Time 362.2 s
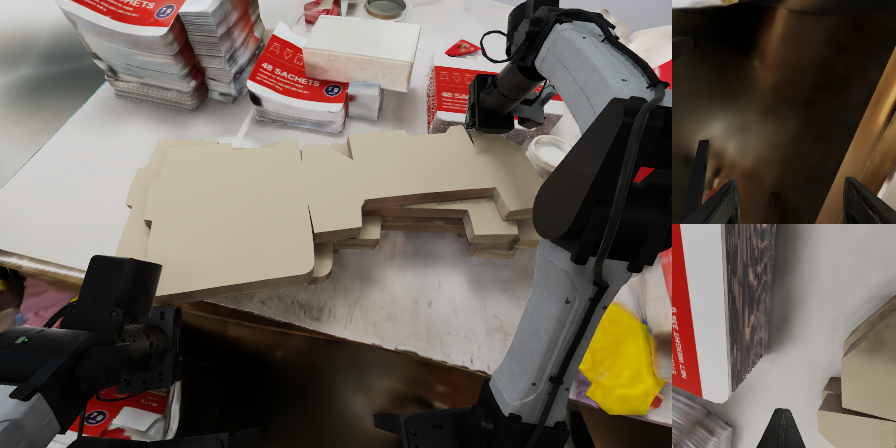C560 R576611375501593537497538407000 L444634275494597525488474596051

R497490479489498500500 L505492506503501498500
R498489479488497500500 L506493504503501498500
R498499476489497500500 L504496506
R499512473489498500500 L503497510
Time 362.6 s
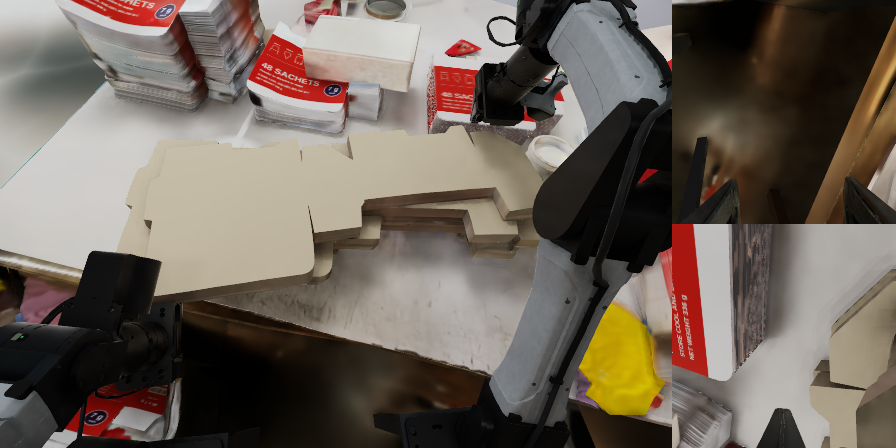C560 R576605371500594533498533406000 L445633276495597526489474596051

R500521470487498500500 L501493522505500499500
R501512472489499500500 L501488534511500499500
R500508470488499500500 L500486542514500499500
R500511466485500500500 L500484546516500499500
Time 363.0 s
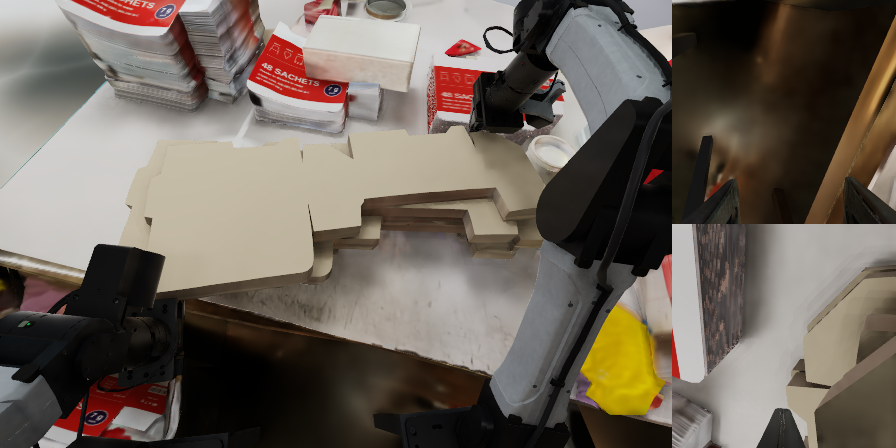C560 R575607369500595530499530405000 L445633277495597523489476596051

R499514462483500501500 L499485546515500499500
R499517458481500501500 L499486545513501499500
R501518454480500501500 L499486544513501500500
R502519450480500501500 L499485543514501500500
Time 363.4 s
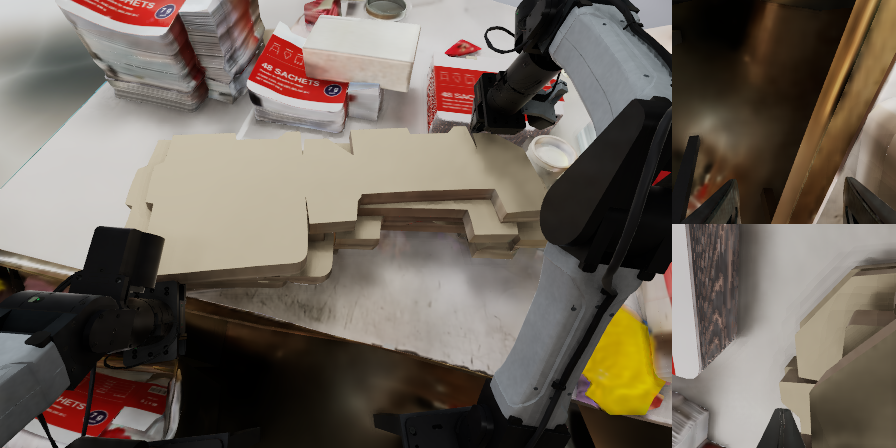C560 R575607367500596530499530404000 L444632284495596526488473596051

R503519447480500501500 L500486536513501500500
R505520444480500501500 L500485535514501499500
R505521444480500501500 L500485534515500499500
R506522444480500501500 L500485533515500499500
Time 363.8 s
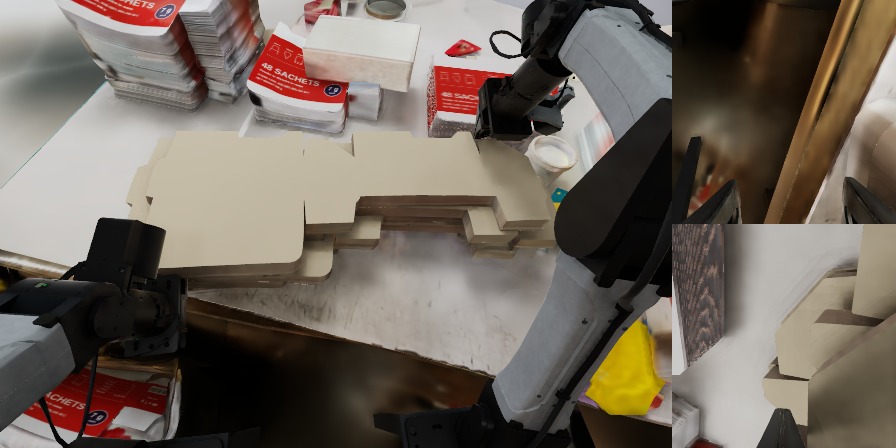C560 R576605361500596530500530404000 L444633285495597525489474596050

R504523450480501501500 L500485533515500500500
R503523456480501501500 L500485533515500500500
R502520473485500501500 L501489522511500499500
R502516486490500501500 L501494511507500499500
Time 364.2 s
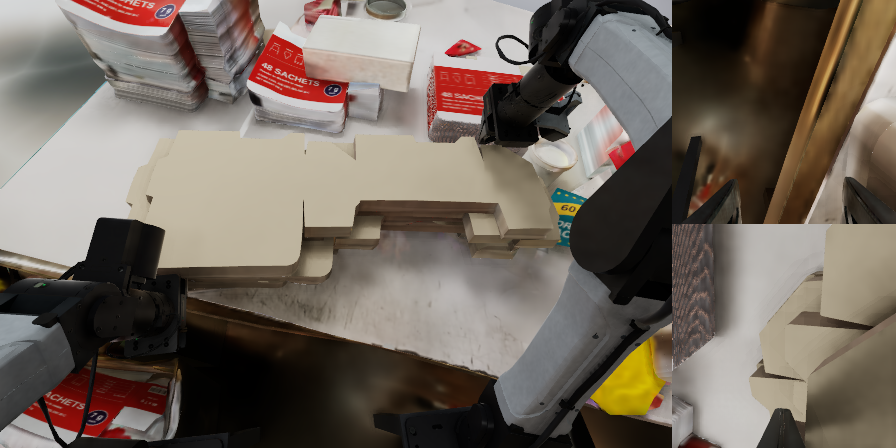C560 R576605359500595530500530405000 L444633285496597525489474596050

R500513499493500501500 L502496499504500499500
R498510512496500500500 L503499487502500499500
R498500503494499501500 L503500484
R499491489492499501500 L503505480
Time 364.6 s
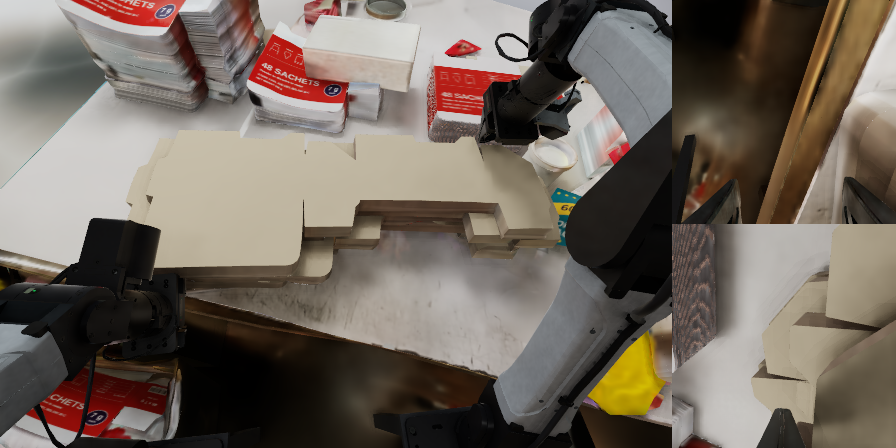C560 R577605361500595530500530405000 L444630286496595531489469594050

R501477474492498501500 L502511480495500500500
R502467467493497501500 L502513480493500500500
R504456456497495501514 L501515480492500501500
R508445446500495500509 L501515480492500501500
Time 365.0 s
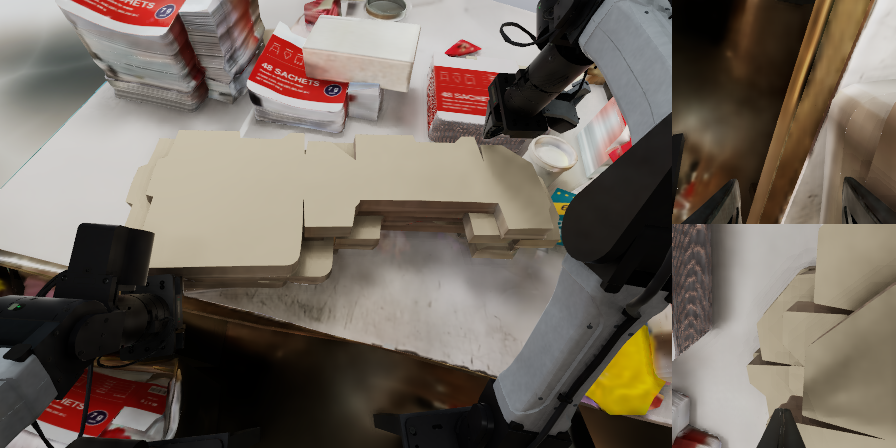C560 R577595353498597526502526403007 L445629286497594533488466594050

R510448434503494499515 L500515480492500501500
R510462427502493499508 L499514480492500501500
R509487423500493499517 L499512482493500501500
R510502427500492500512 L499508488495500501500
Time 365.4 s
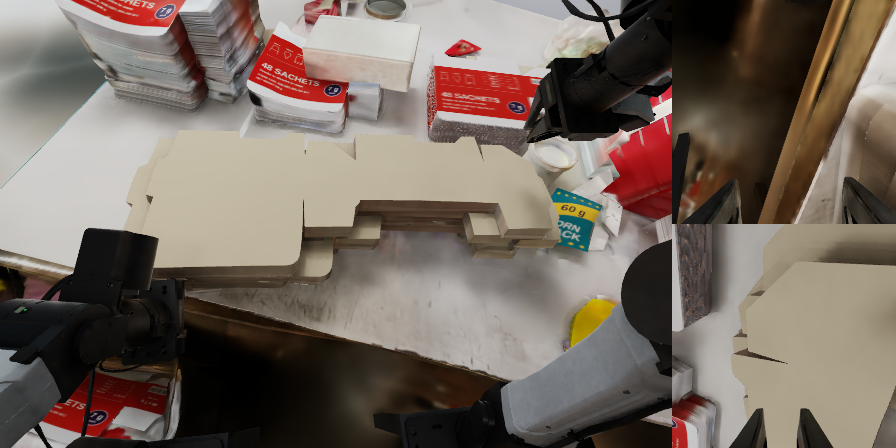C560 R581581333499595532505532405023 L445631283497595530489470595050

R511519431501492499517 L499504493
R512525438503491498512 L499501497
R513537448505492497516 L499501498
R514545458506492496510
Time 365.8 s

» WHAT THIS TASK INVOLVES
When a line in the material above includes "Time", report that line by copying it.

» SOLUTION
Time 362.2 s
Time 362.6 s
Time 363.0 s
Time 363.4 s
Time 363.8 s
Time 364.2 s
Time 364.6 s
Time 365.0 s
Time 365.4 s
Time 365.8 s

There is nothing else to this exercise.